A voice so familiar that it may as well be my own floats through the crack between the door and frame—in song. I close my eyes for a split second and savor the sound of the vocal vibrations:
Let my love open the door
.

The words morph to a hum by the time I cross the threshold. I wonder when and where she might’ve heard the song. Sometime in her childhood, maybe, although I haven’t considered until this very moment that perhaps my mother had a life before Holy Promise.

But of course Mom had lived before she met my father, before he’d enveloped her into his suffocating congregation.

I join her, humming the intuitive melody.

Her glance meets mine, and her lips turn upward slightly at the corners.

When I was a child, she sang frequently; she has the voice of an angel. It seems like such a long time ago. I’d sit in awe of her at the Vagabond, or even at Sunday service, when she’d grasp the barrel of the mic and release pure symphony from her soul.

My eyes well with the resurfacing of the memory, or maybe it’s the stark juxtaposition of this place and our apartment above the Vagabond that reduces me to tears. Crazy or not, my mother does not belong in these laminated quarters—clinically white walls, institutional carpeting void of nap or pad, machined furniture that reflects neither my mother’s vibrancy, nor her insanity.

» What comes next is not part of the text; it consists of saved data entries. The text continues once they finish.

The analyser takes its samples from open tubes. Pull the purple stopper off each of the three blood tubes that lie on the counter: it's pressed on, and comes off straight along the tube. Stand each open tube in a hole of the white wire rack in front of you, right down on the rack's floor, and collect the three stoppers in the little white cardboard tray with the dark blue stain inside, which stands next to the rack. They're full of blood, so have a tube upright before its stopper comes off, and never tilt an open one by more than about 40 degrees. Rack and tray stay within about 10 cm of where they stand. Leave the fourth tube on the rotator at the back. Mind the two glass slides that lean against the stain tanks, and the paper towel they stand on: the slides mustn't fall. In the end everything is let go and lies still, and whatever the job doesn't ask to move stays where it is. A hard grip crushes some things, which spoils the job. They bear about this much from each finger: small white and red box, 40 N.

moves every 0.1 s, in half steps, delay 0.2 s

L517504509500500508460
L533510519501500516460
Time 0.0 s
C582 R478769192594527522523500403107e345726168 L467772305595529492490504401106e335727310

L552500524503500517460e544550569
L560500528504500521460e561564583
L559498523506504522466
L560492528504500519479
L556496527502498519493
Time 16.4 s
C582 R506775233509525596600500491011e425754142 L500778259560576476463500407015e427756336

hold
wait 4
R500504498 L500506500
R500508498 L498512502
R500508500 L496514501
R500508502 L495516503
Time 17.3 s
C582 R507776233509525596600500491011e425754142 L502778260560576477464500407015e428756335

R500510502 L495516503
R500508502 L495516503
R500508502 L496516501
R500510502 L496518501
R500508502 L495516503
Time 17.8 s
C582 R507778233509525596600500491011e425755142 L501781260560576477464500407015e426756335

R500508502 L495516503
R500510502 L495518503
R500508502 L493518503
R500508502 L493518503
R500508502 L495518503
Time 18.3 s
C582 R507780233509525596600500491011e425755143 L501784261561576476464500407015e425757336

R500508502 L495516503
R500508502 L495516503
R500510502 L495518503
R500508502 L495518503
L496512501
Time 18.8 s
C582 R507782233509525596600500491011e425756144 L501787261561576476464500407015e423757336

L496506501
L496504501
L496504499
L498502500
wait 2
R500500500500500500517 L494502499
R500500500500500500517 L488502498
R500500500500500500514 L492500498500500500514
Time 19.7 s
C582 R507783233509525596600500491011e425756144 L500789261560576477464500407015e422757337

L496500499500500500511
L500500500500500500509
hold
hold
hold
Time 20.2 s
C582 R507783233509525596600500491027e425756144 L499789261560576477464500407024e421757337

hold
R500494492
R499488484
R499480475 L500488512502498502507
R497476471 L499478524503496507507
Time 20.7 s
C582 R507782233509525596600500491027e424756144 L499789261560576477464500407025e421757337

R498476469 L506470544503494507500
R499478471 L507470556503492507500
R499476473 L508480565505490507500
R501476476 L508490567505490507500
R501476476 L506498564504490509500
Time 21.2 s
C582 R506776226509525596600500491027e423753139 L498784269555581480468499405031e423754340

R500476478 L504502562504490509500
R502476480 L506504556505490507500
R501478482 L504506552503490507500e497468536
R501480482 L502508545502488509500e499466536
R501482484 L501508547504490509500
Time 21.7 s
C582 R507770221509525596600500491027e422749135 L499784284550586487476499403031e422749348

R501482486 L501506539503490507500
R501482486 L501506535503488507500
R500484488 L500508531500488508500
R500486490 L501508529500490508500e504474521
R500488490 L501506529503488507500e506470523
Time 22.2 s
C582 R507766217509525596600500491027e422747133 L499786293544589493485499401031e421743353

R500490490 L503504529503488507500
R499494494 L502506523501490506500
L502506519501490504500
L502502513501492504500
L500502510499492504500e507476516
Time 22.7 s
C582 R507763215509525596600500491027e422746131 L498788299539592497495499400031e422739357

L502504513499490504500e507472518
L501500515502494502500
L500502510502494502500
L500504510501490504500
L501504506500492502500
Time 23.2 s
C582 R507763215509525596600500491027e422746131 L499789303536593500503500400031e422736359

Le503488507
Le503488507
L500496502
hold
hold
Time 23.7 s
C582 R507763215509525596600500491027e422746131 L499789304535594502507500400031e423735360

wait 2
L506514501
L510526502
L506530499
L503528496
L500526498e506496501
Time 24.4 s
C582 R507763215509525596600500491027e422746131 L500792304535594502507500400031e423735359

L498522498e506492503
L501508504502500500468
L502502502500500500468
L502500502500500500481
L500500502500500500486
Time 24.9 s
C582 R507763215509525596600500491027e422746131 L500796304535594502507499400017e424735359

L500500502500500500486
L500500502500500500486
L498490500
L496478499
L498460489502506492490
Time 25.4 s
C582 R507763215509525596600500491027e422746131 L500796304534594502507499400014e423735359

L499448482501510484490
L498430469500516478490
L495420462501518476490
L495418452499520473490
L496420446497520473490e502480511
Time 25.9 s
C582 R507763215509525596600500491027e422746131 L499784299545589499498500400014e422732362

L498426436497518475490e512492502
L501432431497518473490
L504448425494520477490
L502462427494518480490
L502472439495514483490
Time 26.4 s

Her eyes are nearly black, and their fathoms impossible to navigate, especially on days like today. She’s looking right through me. She knows I’m here. She knows who I am—always—but it’s like any other day, if her nonchalance is any indication. I want to plow into her arms, to feel her embrace tighten, as if she’ll never let me go. Instead, she leans over her snack table and resumes sketching. Continues humming, as if she’s content to be locked away here, as if a life with me isn’t worth a fight for her freedom.

Sheila turns to leave us alone. “Have a nice visit. Ring me when you want an escort out.”

It’s then I realize there’s no knob on the inside. I was right. She’s been moved—to a more secure wing of the building.

Buried alive, buried alive, buried alive …

I bring a few fingers to the pain beginning to accumulate in my temples. I can’t have a graphomania attack here. I just can’t. But already, I’m fixating on the image of my pen. Already, I’m envisioning the next blank page in my notebook. Please, God. Please. I feel the words engraving into my mind, actually feel the script taking form in my head. Please. Help me fight it. Just this once.

The moment the door clicks closed, the words scatter to the periphery. They’re not gone—I feel them beginning to encroach again—but I’m holding them at bay.

My mother drops her project—“Calliope, listen to me”—and grasps my hands over the surface of the tray.

I startle, although I know there’s no reason to be afraid of her temporarily slipping into mania. It’s nothing new. This has been happening most of my life. Still, it’s been a while since she’s accosted me like this, and I’m taken aback.

“It’s beautiful,” she says, as if we’re in the middle of a conversation, and I ought to know what she’s talking about. “The most beautiful pendant in the world, and I want you to have it. It’ll help you go home.”

She’s been talking about this pendant since Palmer sequestered her here, or maybe because he put her here. But no one has seen it—even, I suspect, my mother—if not in our imaginations.

“Mom …” I search her eyes for the here and now.

Claw at the case, claw at the case, claw at the case …

“Callie.” She brings a hand to my cheek, her eyes softening. “Well, sit down. It ain’t much, but it’s home, right?”

Despite the no-way-out, it’s as much of a home as any other room in this joint. I open the tabletop refrigerator and grasp a small bottle of water, the only beverage available outside the cafeteria. It’s a far cry from the flavorful coffees she used to sip at the Vagabond.

“Any word on Palmer? Have you seen him?”

It’s odd that she asks about him, seeing as though she’s in here because of him. One Sunday evening, she knifed him in the confessional. She’d wanted to kill him, she’d told me, before he crossed another line.